Name Type Description Default
program Program

The reward program to wrap.

required
name str

Optional. string name of the reward instance.

None
in_mask list

Optional. list of keys to keep to compute the reward.

None
out_mask list

Optional. list of keys to remove to compute the reward.

None
Source code in synalinks/src/rewards/reward_wrappers.py
@synalinks_export("synalinks.rewards.ProgramAsJudge")
class ProgramAsJudge(Reward):
    """Wrap a `Program` into a `Reward`.

    You can use this to create advanced reward functions that use a Synalinks `Program`.
    The program should have two inputs and one output.

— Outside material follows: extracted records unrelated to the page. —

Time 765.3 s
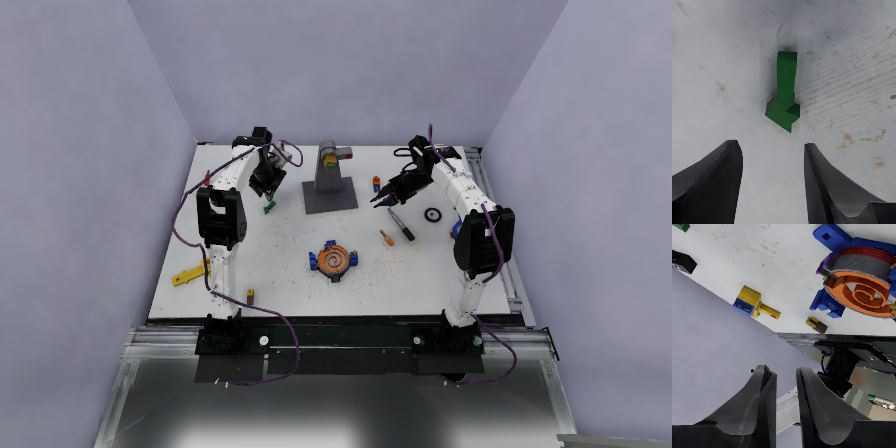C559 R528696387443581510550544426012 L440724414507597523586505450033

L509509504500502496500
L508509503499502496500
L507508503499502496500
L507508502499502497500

    **Note:** The output data model/schema should have a field named `reward`.

    Example:

    ```python
    # ... your program declaration

    program = synalinks.Program(
        inputs=x0,
        outputs=xn,
    )

    program.compile(
        reward=synalinks.rewards.ProgramAsJudge(program=program)
        optimizer=synalinks.optimizers.RandomFewShot(),
    )
    ```

    Args:
        program (Program): The reward program to wrap.
        name (str): Optional. string name of the reward instance.
        in_mask (list): Optional. list of keys to keep to compute the reward.
        out_mask (list): Optional. list of keys to remove to compute the reward.
    """

    def __init__(
        self,
        program,
        reduction="sum_over_batch_size",
        name=None,
        in_mask=None,
        out_mask=None,
    ):
        super().__init__(
            name=name,
            reduction=reduction,
            in_mask=in_mask,
            out_mask=out_mask,
        )
        self.program = program

    async def call(self, y_true, y_pred):
        result = await self.program([y_true, y_pred])
        return float(result.json().get("reward", 0.0))

    def get_config(self):
        config = super().get_config()
        config.update({"program": self.program})
        return config

    def __repr__(self):
        return f"<ProgramAsJudge({self.program})>"

RewardFunctionWrapper

Bases: Reward

Wrap a stateless function into a Reward.

You can use this to quickly build a reward from a function. The function needs to have the signature fn(y_true, y_pred).

Example:

def my_reward(y_true, y_pred):
    # ...
    return reward

program.compile(
    reward=synalinks.rewards.RewardFunctionWrapper,
    optimizer=synalinks.optimizers.RandomFewShot()
)

Parameters:

Name Type Description Default
fn callable

The reward function to wrap, with signature fn(y_true, y_pred, **kwargs).

required
name str

Optional. string name of the reward instance.

None
in_mask list

Optional. list of keys to keep to compute the reward.

None
out_mask list

Optional. list of keys to remove to compute the reward.

None
**kwargs keyword arguments

Keyword arguments to pass on to fn.

{}
Source code in synalinks/src/rewards/reward_wrappers.py
@synalinks_export("synalinks.rewards.RewardFunctionWrapper")
class RewardFunctionWrapper(Reward):
    """Wrap a stateless function into a `Reward`.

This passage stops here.